Lipsey, an SFU professor emeritus who helped spark the free trade debate of the 1980s, has spent half a century engaged in economic research and teaching.

Even though he retired a decade ago, Lipsey continues to work on key economic issues. He remains involved with the university’s Public Policy program and is currently designing research into coping with the effects of climate change.

“Much thought and effort has gone into alleviating the causes of climate change, but much less has gone into coping with the inevitable effects,” Lipsey says.

“Whatever the causes, human activity or natural climate variations, the effects will be dramatic and need to be forseen, and preparations need to be made to deal with them before it is too late.”

Lipsey is also studying how the great transforming technologies of the 19th and 20th centuries, such as electricity, internal combustion engines, computers and biotechnology, were financed by a mix of private and public efforts.

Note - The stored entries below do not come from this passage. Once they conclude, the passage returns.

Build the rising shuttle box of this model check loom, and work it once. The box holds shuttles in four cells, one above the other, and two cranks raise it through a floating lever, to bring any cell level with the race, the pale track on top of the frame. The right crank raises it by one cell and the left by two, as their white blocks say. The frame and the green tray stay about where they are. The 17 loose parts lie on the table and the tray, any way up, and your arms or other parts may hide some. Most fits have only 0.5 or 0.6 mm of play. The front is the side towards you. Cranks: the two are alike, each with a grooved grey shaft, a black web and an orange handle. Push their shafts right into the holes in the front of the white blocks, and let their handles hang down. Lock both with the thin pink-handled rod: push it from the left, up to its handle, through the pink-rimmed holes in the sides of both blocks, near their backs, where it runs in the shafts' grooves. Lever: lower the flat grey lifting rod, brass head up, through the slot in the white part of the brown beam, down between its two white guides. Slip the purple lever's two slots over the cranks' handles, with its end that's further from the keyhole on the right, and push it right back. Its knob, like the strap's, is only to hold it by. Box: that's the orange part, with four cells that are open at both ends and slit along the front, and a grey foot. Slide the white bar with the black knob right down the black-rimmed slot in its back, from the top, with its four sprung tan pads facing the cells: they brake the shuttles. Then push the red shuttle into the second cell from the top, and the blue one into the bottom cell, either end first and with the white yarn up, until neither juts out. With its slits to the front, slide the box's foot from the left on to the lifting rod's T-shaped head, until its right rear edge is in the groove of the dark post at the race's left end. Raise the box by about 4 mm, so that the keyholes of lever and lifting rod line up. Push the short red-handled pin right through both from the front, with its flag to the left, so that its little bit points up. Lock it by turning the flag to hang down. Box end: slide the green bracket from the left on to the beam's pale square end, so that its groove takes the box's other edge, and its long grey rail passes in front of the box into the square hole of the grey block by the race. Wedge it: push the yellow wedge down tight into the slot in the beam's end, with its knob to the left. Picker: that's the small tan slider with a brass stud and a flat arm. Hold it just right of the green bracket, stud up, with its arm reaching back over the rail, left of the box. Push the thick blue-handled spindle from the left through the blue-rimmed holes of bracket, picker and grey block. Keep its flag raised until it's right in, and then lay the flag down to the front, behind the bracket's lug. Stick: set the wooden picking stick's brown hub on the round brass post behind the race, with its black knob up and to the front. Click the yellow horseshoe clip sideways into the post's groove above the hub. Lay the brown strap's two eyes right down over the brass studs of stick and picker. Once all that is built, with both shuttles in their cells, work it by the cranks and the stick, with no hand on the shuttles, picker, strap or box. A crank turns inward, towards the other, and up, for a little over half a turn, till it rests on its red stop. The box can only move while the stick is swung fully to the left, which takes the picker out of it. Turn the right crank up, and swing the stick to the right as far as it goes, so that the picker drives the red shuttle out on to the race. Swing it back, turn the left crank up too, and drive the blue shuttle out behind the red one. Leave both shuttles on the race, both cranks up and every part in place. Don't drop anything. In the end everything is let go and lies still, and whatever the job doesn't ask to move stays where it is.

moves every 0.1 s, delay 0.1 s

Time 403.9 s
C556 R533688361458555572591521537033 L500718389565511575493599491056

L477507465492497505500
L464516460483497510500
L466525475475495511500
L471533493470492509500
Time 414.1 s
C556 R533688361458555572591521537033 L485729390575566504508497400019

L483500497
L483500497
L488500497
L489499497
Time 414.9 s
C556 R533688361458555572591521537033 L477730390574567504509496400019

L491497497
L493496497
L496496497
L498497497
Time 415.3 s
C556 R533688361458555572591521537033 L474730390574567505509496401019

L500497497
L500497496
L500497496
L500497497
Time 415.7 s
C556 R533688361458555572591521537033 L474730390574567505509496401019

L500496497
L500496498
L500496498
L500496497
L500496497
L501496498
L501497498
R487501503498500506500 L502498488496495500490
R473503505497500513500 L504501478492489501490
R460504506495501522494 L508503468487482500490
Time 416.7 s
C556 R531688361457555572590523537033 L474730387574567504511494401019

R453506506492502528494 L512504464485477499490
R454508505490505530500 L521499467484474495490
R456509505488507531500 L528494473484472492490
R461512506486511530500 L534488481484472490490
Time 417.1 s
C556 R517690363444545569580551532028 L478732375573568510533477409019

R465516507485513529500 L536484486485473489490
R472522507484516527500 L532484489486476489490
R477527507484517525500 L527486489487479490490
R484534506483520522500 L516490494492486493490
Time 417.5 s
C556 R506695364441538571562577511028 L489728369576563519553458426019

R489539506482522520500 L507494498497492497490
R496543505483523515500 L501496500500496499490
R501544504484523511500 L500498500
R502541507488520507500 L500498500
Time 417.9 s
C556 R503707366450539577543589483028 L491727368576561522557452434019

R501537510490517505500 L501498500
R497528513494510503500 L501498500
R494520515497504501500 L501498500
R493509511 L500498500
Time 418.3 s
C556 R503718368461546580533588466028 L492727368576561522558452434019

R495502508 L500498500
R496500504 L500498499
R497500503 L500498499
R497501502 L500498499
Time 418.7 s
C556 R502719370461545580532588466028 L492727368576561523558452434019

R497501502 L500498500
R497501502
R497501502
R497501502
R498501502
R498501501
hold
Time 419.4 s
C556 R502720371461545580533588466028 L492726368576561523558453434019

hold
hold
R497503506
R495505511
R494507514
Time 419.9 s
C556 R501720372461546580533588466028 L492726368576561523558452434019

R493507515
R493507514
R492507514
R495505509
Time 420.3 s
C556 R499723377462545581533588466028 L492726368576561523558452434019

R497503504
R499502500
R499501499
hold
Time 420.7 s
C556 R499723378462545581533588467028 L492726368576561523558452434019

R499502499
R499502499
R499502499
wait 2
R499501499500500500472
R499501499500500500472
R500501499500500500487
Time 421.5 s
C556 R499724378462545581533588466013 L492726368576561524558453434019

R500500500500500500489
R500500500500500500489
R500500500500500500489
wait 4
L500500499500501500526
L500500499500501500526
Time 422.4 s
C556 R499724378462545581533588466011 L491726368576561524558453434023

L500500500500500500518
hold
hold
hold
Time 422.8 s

He wants to establish how much public support is needed for emerging new major technologies to get off the ground and examine the consequences when that support is neglected.

Lipsey also continues to develop models of economic growth sustained by transforming technologies. Such models can be fitted to data to help understand both the role of the technologies in sustaining economic growth, and the effects of public policy on their evolution.

Lipsey, an officer of the Order of Canada (1991), wrote An Introduction to Positive Economics in 1963. The book swept away old thinking about economic theory and changed the way the entire profession thought about its work.

His 2006 book, Economic Transformations: General Purpose Technologies looks at how technologies currently changing the world are affecting its economy.

Lipsey received the 2005  Social Sciences and Humanities Research Council (SSHRC) gold medal – its highest honor – for his lifetime of research.

Skeptic Ray Hyman, professor emeritus at the University of Oregon, and Stephen Jarislowsky, CEO of Jarislowsky, Fraser and Company, will also receive honorary degrees at Fall Convocation.